Mais um passo importante no processo de modernização do Tribunal de Justiça do Rio de Janeiro (TJRJ) foi dado neste mês com a utilização do sistema eproc no Plantão Judiciário de 1º Grau para as competências cíveis em sentido amplo (Fazenda Pública, Empresarial, Órfãos e Sucessões, Registros Públicos, RCPN, Acidentes do Trabalho, Família, Infância e Juventude não infracional e Idoso), conforme comunicado divulgado pela Administração. 

A medida entrou em vigor em 1º de junho, logo após a conclusão, no fim de maio, da implantação bem-sucedida do sistema eproc nas competências cíveis de todas as serventias da Capital e do Interior. A iniciativa foi conduzida pela Secretaria-Geral de Tecnologia da Informação (SGTEC). A nova etapa contempla as áreas Cível e de Direito Público, com exceção dos Juizados Cíveis e Fazendários e competências criminais que não estão incluídos nesta fase da implantação. 
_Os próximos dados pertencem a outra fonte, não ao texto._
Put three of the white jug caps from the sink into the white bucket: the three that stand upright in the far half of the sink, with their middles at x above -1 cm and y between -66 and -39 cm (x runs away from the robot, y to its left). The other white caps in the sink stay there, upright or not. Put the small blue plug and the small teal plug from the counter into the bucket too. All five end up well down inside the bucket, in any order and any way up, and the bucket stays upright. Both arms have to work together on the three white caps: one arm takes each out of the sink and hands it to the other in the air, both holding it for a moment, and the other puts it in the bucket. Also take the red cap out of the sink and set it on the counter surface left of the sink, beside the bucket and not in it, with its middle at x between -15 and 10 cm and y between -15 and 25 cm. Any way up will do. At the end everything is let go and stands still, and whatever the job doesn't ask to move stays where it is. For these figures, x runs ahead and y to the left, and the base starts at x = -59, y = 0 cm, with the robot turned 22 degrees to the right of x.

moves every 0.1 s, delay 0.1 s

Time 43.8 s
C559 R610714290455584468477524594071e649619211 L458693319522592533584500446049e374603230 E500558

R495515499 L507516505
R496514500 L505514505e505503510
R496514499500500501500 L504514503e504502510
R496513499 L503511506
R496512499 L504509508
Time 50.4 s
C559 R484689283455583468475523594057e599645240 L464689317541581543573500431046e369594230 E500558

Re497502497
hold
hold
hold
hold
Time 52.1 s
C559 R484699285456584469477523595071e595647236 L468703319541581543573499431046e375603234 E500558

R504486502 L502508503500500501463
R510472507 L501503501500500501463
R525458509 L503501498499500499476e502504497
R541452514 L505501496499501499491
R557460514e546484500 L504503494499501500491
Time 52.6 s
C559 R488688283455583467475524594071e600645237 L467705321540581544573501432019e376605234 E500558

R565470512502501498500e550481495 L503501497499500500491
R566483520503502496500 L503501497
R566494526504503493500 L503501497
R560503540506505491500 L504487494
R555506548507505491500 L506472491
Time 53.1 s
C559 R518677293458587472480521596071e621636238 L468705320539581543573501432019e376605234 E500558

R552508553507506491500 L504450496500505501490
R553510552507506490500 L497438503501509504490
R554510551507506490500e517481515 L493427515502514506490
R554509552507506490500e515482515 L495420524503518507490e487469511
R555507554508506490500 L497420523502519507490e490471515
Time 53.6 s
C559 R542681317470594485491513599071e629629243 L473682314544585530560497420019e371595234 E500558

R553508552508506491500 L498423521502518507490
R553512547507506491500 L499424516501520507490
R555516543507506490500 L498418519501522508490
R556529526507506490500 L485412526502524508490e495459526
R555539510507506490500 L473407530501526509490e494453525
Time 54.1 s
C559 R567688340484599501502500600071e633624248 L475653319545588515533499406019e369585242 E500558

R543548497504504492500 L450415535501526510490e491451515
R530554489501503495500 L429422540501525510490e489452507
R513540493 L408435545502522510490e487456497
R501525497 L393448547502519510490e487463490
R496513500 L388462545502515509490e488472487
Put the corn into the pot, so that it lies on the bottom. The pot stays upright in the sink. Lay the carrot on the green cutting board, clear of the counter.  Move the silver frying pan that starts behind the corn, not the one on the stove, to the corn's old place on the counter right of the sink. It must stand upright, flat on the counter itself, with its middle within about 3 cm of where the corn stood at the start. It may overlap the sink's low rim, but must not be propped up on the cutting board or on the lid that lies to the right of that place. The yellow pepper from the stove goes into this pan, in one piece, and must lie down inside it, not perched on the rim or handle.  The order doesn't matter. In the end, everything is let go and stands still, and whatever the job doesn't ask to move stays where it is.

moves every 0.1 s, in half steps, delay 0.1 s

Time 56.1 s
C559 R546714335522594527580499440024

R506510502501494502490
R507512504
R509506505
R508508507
A medida representa mais um avanço na expansão do eproc na Justiça fluminense, dando continuidade ao processo de modernização e digitalização dos serviços judiciais em todo o estado. 

Entenda as mudanças:

Com a implantação do Plantão do 1º Grau a partir do dia 1º de junho, as matérias que já tramitam no sistema eproc deixam de ser protocoladas no Portal de Serviços e passam a ser distribuídas no próprio sistema eproc. Para encaminhar demandas urgentes ao Plantão Judiciário do eproc, o usuário dispõe de duas vias: o peticionamento inicial e o peticionamento intercorrente.
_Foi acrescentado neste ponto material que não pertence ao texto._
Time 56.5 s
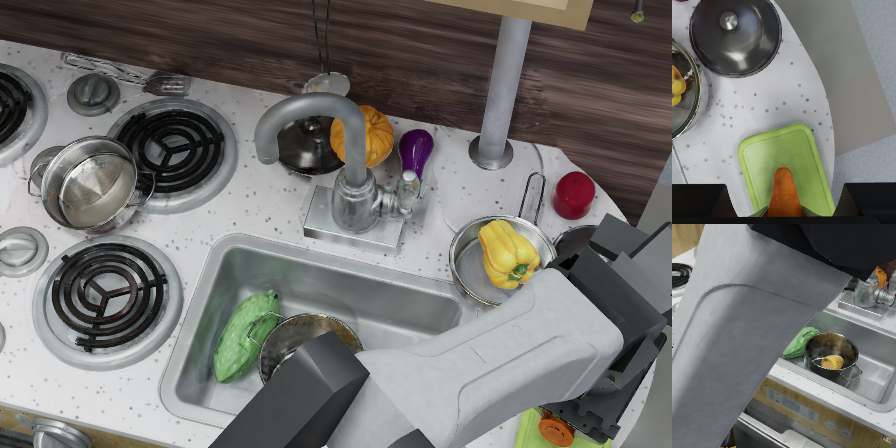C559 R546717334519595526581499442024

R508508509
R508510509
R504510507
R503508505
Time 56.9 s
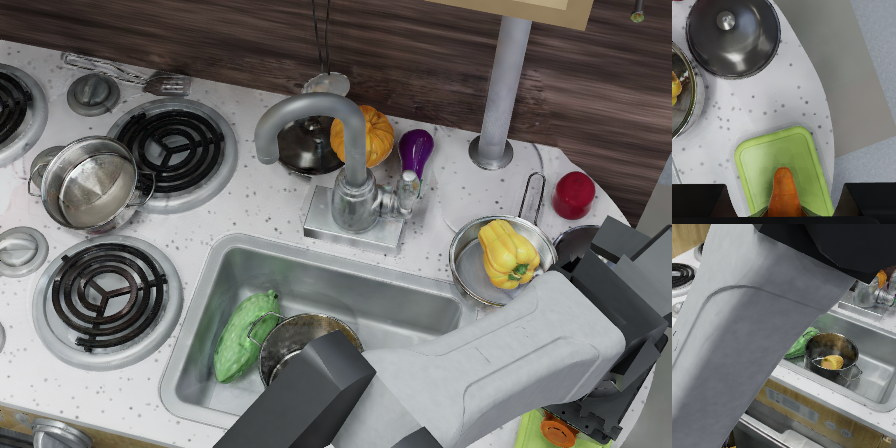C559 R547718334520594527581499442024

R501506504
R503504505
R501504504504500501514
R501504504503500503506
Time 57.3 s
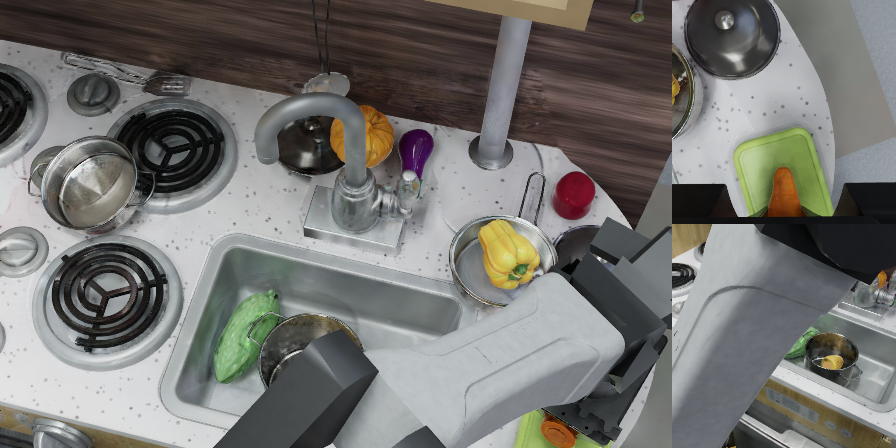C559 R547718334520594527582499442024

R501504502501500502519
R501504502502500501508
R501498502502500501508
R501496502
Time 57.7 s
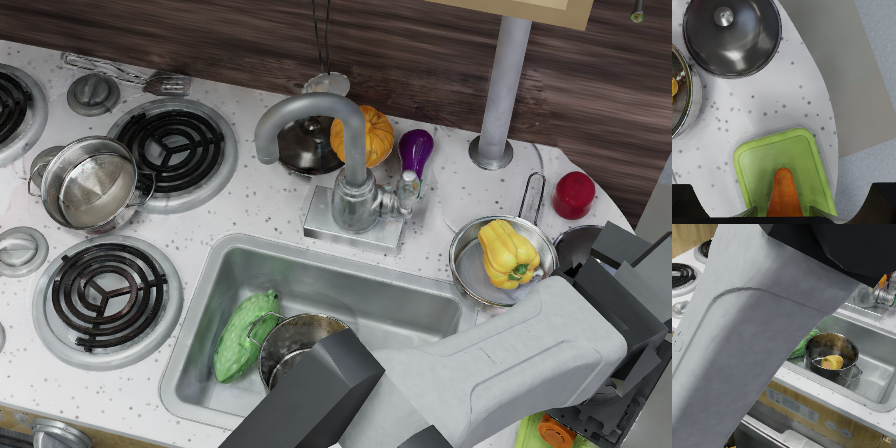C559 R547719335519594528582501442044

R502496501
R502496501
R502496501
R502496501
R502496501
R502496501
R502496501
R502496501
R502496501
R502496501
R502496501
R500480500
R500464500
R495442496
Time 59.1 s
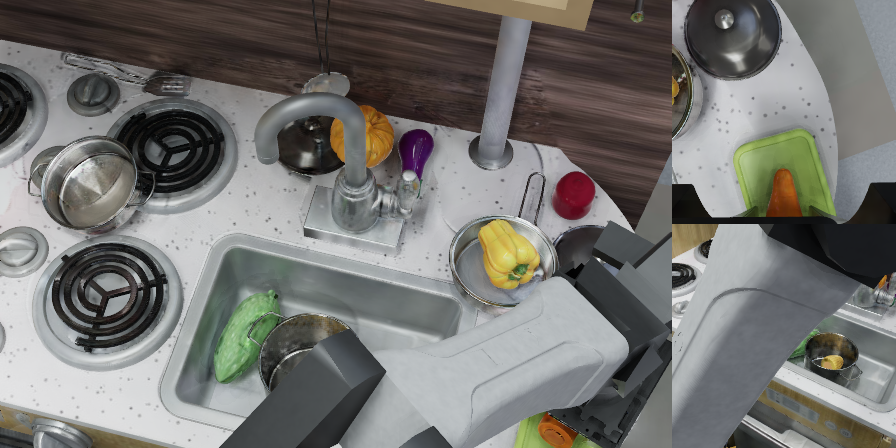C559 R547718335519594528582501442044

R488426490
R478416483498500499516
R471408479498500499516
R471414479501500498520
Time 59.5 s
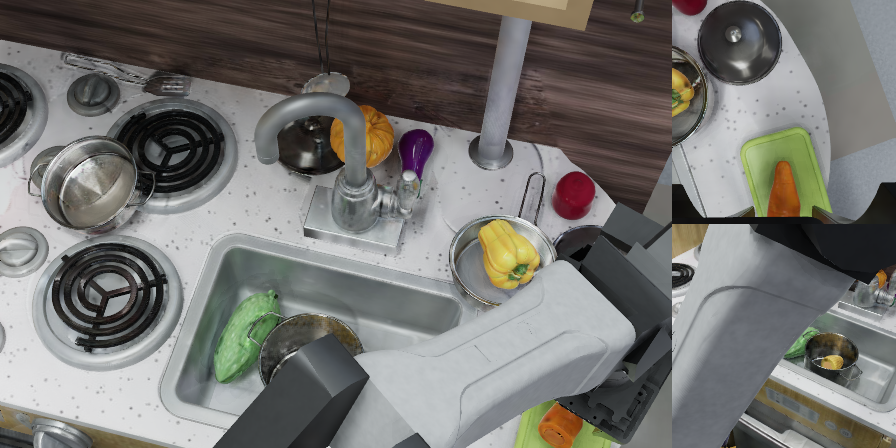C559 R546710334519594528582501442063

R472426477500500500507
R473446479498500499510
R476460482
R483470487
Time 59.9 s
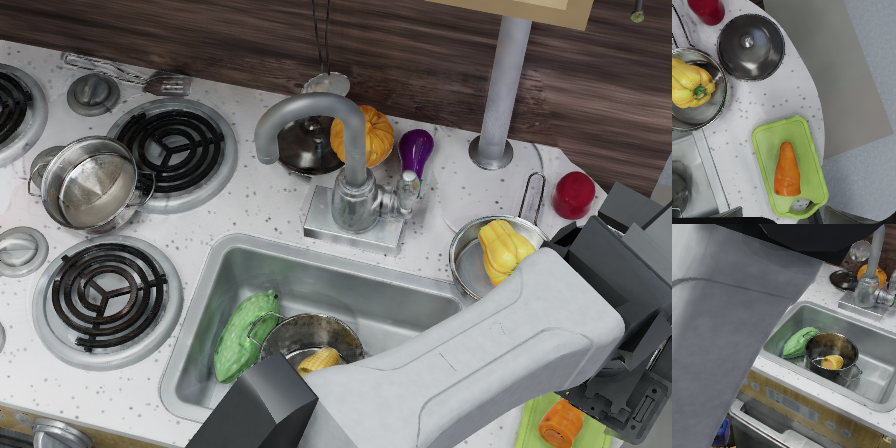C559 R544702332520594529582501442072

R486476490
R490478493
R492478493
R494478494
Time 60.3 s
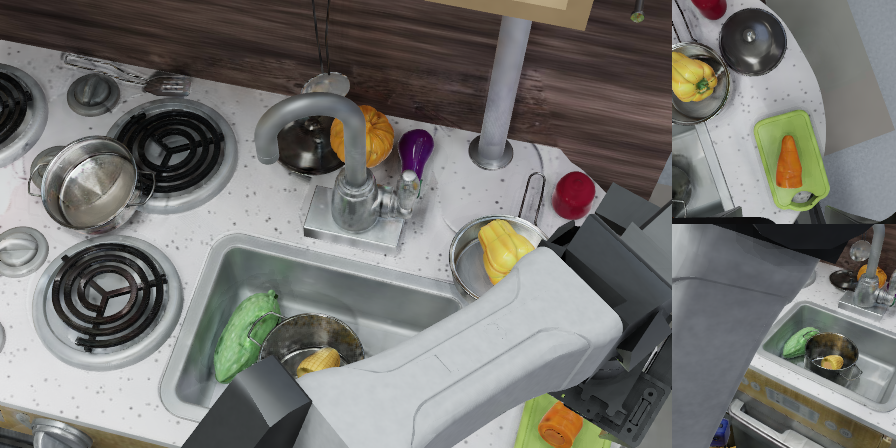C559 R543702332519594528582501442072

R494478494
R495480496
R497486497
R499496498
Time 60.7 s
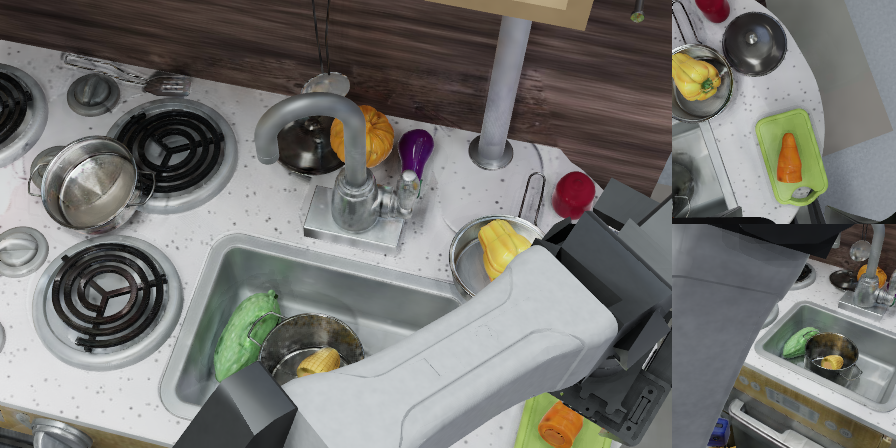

Assim, nos casos de novos processos com demandas urgentes que precisem ser distribuídos e apreciados em horário de plantão, bem como nos casos de processos em tramitação no DCP ou no PJe, deve ser utilizado o peticionamento inicial. No entanto, quando o processo já estiver em tramitação no eproc e surgir demanda passível de apreciação em regime de plantão, deverá ser utilizado o peticionamento intercorrente. Já nas competências ainda não implantadas no sistema eproc, como Criminal, Violência Doméstica, Infância Infracional e Juizados, permanece a utilização do sistema legado DCP.